The rest of the NFC East: With Prescott locked up, Dallas is now the only team in the division with stability under center. Sure, Washington was able to ride what’s become an elite defense and patchwork QB play to the 2020 NFC East crown. But a healthy Prescott, who didn’t face the WFT last season – when the Cowboys finished a game out of first despite losing their biggest star in Week 5 – definitely changes the equation.

Russell Wilson: The unhappy Seattle Seahawks quarterback with the no-trade clause on his $35-million-per-year deal would have been willing to accept a (very far-fetched) deal to the Cowboys, per ESPN. Oh well. All signs point to Russ cooking in the Pacific Northwest once again.

Prescott: Wait, what? The good news for Prescott is that he got paid. The bad news for Prescott is that he got paid. He won’t be crippling the Cowboys’ cap in 2020 and probably not relatively so in future years. But he’s also no longer the fourth-round flier made good, thriving on a cheap rookie deal and allowing Jones to stockpile veteran talent around him. As Wilson learned, when you get the big checks, your supporting cast suddenly isn’t so supportive because the club can only invest so much in it. At least Wilson has a ring. Prescott is 1-2 in two playoff appearances but will now definitely be expected to do what predecessor Tony Romo couldn’t: End what’s become a Super Bowl drought of a quarter century for the NFL’s most high-profile team. Good luck with those questions, Dak.

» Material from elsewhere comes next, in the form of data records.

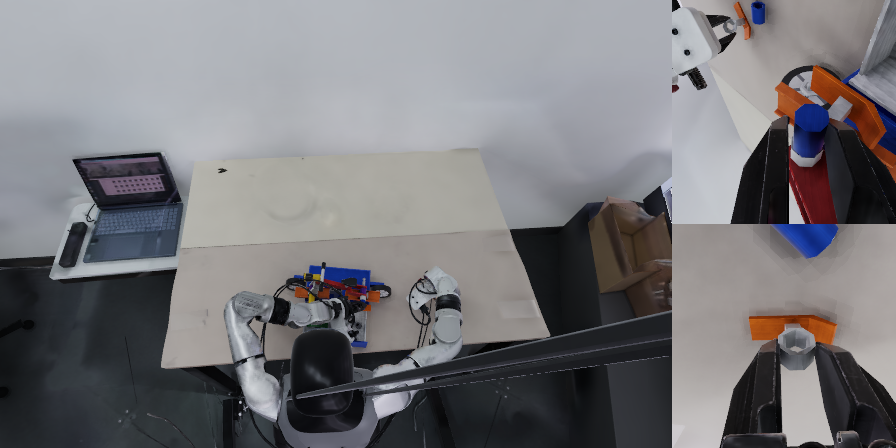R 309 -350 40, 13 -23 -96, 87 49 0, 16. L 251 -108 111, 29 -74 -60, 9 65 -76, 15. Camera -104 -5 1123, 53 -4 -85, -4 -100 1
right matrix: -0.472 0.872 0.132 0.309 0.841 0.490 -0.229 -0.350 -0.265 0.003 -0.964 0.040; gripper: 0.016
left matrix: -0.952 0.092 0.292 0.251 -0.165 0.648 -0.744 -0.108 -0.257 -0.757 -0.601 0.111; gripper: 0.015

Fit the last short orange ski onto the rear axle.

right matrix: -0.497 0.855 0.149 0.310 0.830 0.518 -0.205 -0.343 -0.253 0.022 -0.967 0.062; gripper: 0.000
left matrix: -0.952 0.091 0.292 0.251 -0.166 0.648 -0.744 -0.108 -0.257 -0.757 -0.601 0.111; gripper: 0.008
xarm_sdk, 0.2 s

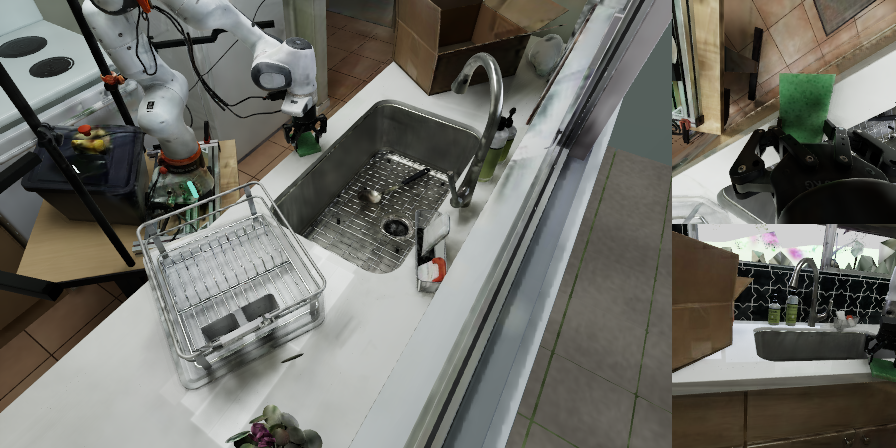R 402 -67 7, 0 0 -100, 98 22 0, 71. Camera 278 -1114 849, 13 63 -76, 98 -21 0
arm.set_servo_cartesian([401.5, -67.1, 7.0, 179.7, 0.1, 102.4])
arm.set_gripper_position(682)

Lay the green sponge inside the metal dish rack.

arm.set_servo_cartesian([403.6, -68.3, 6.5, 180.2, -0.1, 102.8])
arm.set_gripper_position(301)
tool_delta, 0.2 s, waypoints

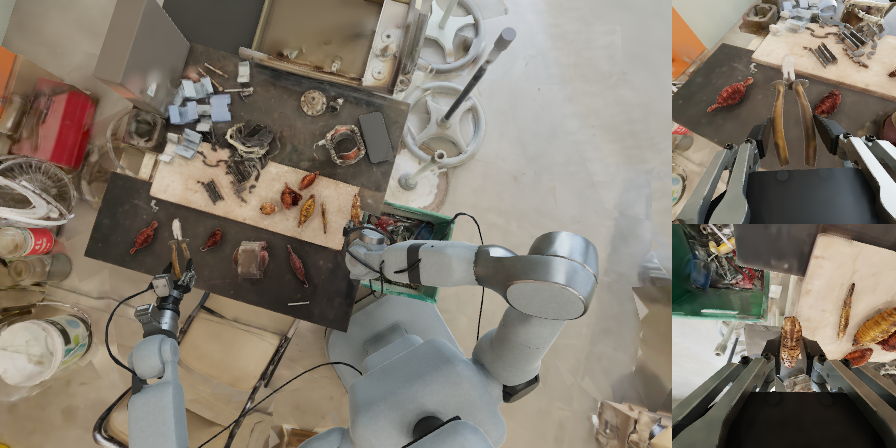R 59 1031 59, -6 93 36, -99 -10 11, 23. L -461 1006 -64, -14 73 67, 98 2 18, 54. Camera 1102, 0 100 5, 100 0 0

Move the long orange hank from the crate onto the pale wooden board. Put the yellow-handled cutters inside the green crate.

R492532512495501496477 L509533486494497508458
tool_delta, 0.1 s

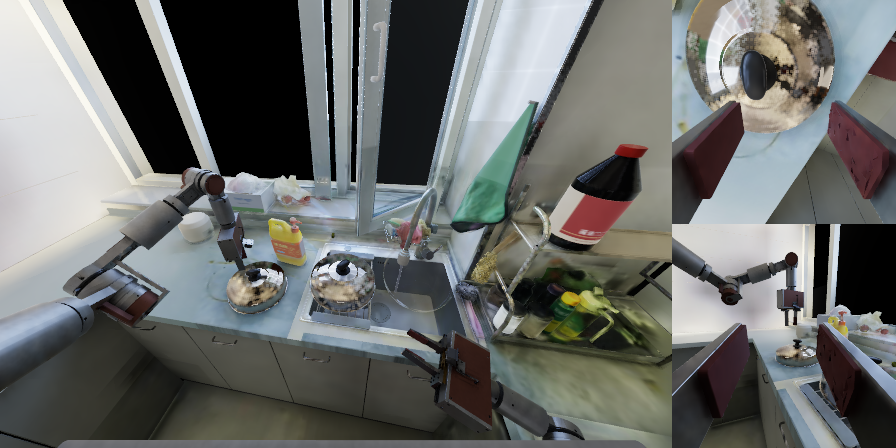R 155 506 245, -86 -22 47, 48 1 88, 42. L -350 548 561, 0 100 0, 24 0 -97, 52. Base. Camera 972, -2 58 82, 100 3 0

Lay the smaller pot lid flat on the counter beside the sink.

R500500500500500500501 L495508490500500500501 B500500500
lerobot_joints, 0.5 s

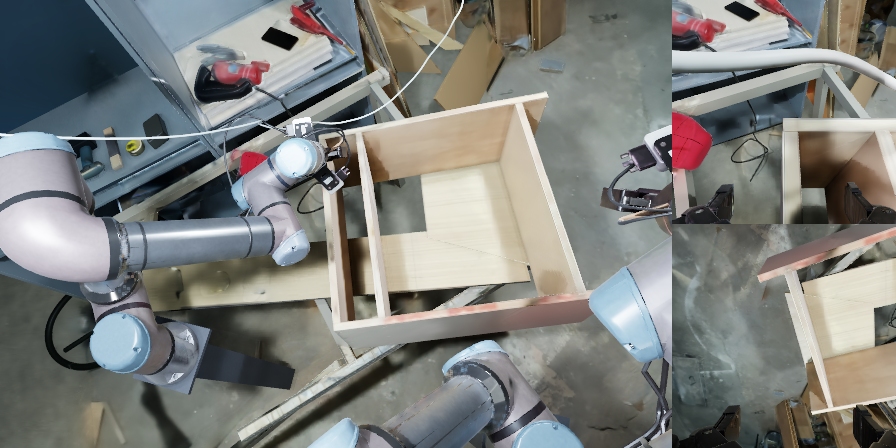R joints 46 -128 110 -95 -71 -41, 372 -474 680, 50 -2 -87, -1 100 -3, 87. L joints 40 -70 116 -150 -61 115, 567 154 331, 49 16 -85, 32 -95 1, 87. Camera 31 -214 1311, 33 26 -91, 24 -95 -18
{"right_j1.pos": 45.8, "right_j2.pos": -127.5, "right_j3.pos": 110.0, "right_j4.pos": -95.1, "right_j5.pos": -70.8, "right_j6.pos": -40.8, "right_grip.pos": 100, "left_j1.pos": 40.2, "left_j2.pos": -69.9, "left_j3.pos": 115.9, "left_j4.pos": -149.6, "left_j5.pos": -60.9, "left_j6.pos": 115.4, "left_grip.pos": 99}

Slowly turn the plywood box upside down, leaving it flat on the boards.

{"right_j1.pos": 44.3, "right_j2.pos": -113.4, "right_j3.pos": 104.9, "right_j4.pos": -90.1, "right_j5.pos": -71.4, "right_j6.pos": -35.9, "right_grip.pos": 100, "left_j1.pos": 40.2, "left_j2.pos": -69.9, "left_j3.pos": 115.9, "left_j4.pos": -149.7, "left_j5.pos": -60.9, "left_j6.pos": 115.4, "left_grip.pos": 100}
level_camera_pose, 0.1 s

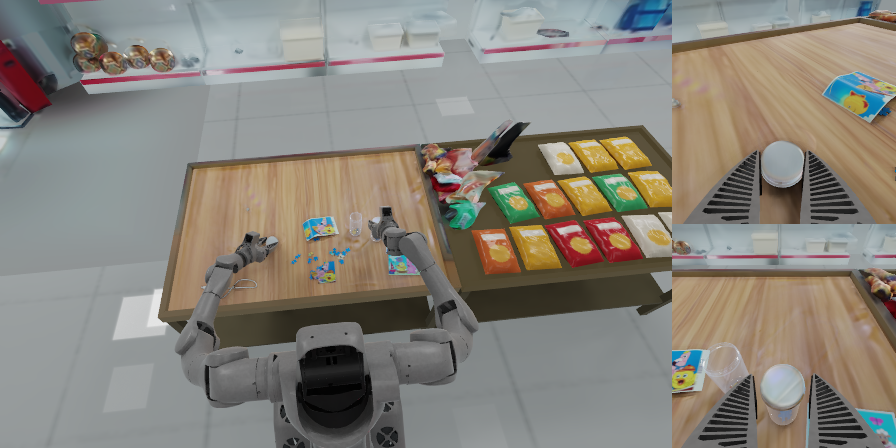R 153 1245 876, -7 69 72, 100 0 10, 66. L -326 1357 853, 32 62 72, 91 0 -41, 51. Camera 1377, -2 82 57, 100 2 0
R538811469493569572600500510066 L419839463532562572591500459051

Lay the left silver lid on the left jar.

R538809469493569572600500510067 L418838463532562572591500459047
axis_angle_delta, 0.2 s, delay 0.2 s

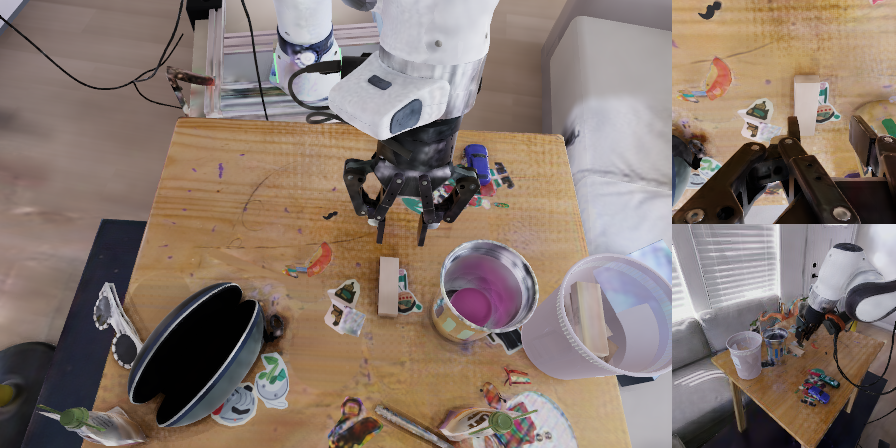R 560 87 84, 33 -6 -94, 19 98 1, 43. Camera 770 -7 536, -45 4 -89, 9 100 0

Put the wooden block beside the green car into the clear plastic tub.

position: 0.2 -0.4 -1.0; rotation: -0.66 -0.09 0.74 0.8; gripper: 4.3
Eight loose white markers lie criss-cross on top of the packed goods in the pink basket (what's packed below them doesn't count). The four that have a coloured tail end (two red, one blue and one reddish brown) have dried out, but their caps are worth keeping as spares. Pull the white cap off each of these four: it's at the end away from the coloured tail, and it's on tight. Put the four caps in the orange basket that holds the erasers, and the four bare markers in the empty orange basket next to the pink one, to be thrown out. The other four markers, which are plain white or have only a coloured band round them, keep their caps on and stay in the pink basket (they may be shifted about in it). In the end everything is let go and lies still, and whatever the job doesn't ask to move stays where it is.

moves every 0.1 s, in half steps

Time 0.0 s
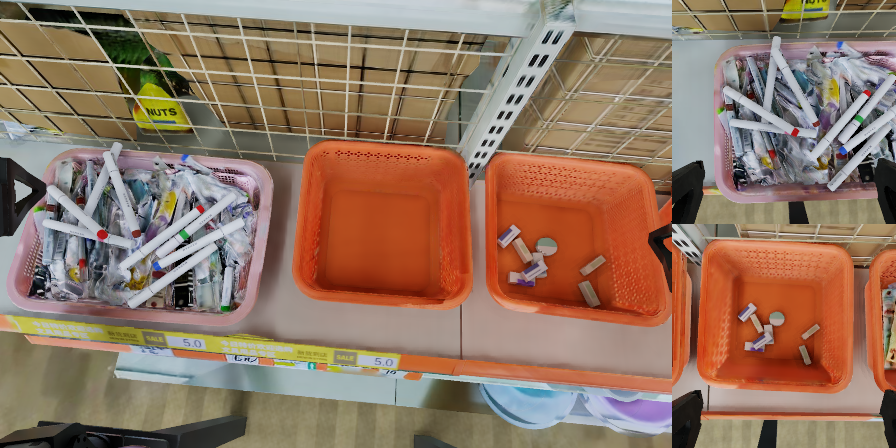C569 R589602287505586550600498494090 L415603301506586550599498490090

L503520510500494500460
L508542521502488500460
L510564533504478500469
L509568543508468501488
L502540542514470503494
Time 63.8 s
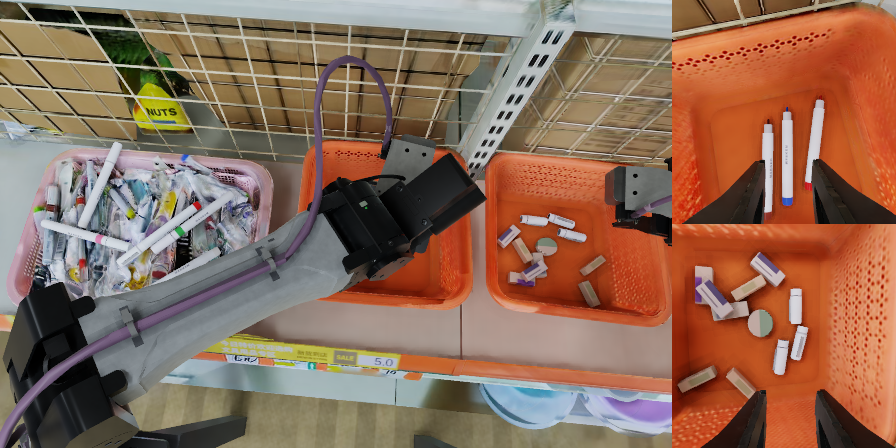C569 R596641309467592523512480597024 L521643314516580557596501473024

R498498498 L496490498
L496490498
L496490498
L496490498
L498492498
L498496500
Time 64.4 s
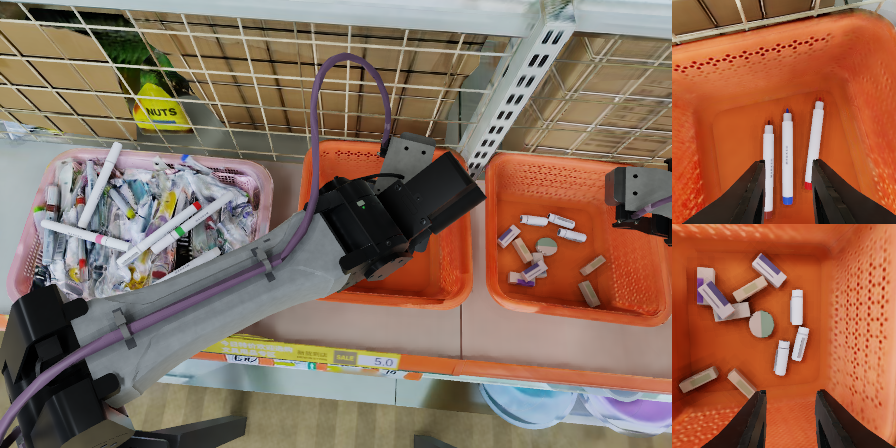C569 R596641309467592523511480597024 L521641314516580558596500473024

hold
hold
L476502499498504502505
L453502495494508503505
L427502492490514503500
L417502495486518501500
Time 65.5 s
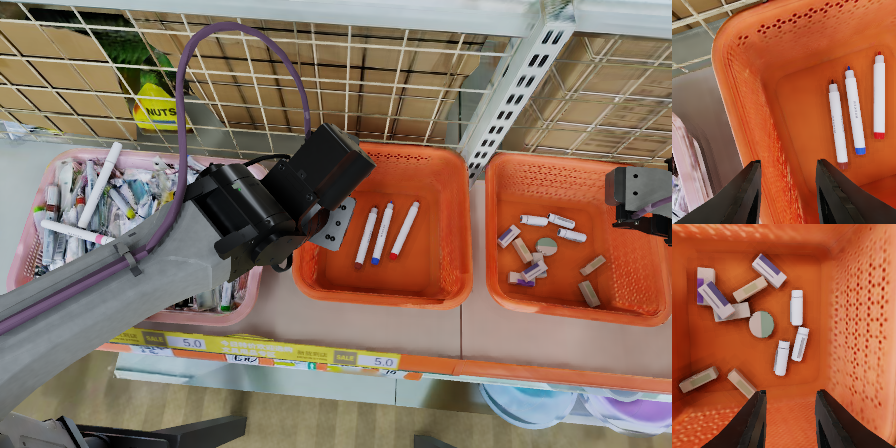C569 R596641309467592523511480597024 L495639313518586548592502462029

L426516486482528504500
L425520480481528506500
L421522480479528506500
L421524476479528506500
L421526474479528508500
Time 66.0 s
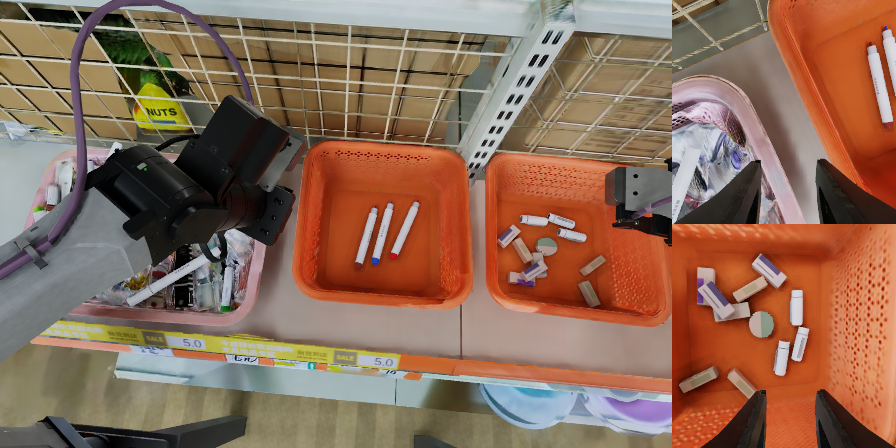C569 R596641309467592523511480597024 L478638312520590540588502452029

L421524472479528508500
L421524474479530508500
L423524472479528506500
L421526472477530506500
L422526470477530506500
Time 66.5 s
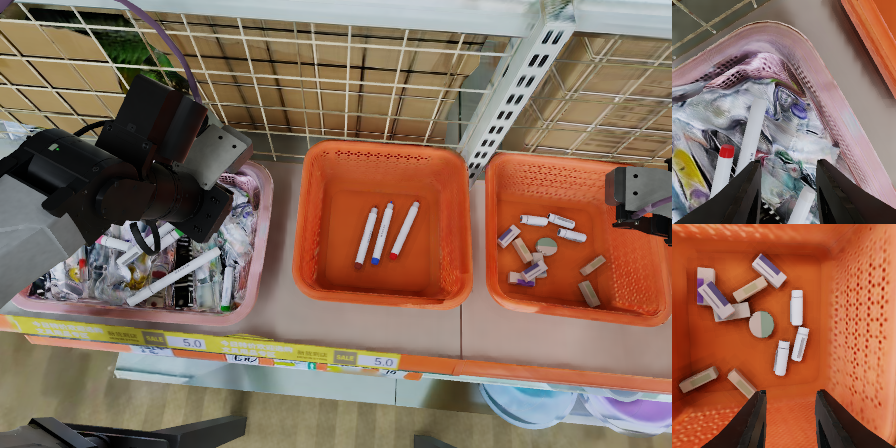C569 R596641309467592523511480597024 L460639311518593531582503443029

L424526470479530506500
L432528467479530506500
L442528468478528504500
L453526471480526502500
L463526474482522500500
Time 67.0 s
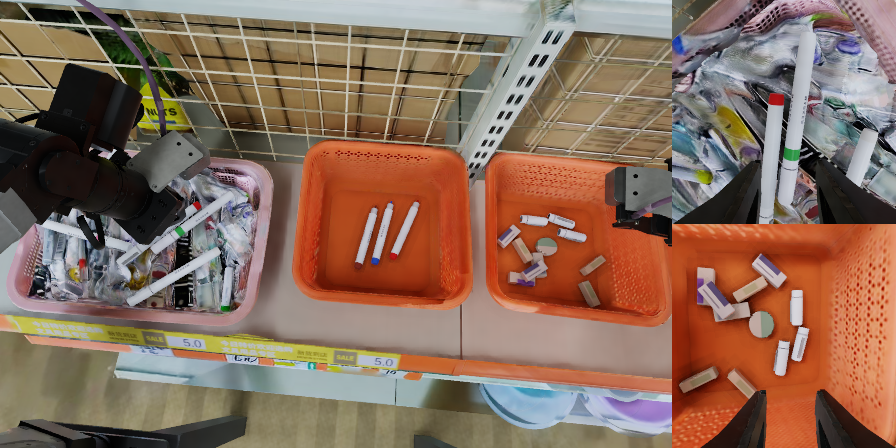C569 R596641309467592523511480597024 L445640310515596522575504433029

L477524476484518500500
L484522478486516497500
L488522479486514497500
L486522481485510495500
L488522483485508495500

Did Cowboys’ deal with Dak Prescott tip off gargantuan broadcast partnership between NFL and Amazon? - Charles Robinson, Yahoo Sports

Teams all around the NFL are experiencing the stresses of the (expected) salary cap reduction this season, but there is optimism that a broadcast partnership with Amazon could be on the horizon. To that end, Jerry Jones’ willingness to pay out big bucks to Dak Prescott may have signaled that such a deal is close to becoming official.

With the NFL on the verge of its next television rights package, did Jerry wave a white flag in the Prescott negotiations because he knows where the league’s revenues are going? Could the reported $100 billion in television rights packages be a reality? Are the NFL’s forecasts about gambling-related revenues that promising? And could this be a sign of a long-anticipated partnership between the league and “The Big A”?

“There goes [Jerry’s] Amazon money,” one NFL general manager said half-jokingly late Monday night, after hearing Prescott’s overall contract numbers.

Longtime NFL agent David Canter put a finer point on it, responding to a tweet about Prescott now being positioned to eventually be one of the highest earning players in league history. “Strong point here is what does Jerry know about the TV deals and [money] coming. He’s obviously intimately involved and this deal reflects his knowledge and how big the new TV [money] will be,” Canter tweeted.

Canter wasn’t alone. Multiple agents shared similar sentiments, most revolving around the belief that the NFL is putting the finishing touches on its TV rights deals and also been able to draw up some new revenue models that reflect ancillary income related to the slowly loosening state regulations involving the gaming industry. The widely held belief among many league and union insiders is that the NFL’s next wave of television deals and new revenue streams relating to gaming will propel the NFL beyond the $25 billion per year revenue goal that commissioner Roger Goodell laid out in 2010.

Cowboys tender Ron’Dell Carter - Charean Williams, NBC Sports

Speaking of money, Ron’Dell Carter received the most guaranteed money of any undrafted free agent the Cowboys signed last year. After the Colts poached him off the practice squad, Dallas brought him back towards the end of the year. On Tuesday, they tendered the exclusive-rights free agent, ensuring Carter will be back in 2021.

The Cowboys wanted undrafted free agent Ron’Dell Carter so badly last spring that they guaranteed him $145,000, including a $20,000 signing bonus.

Now, the Cowboys are intent on keeping Carter.

The team is tendering the defensive lineman as an exclusive rights free agent, Michael Gehlken of the Dallas Morning News reports.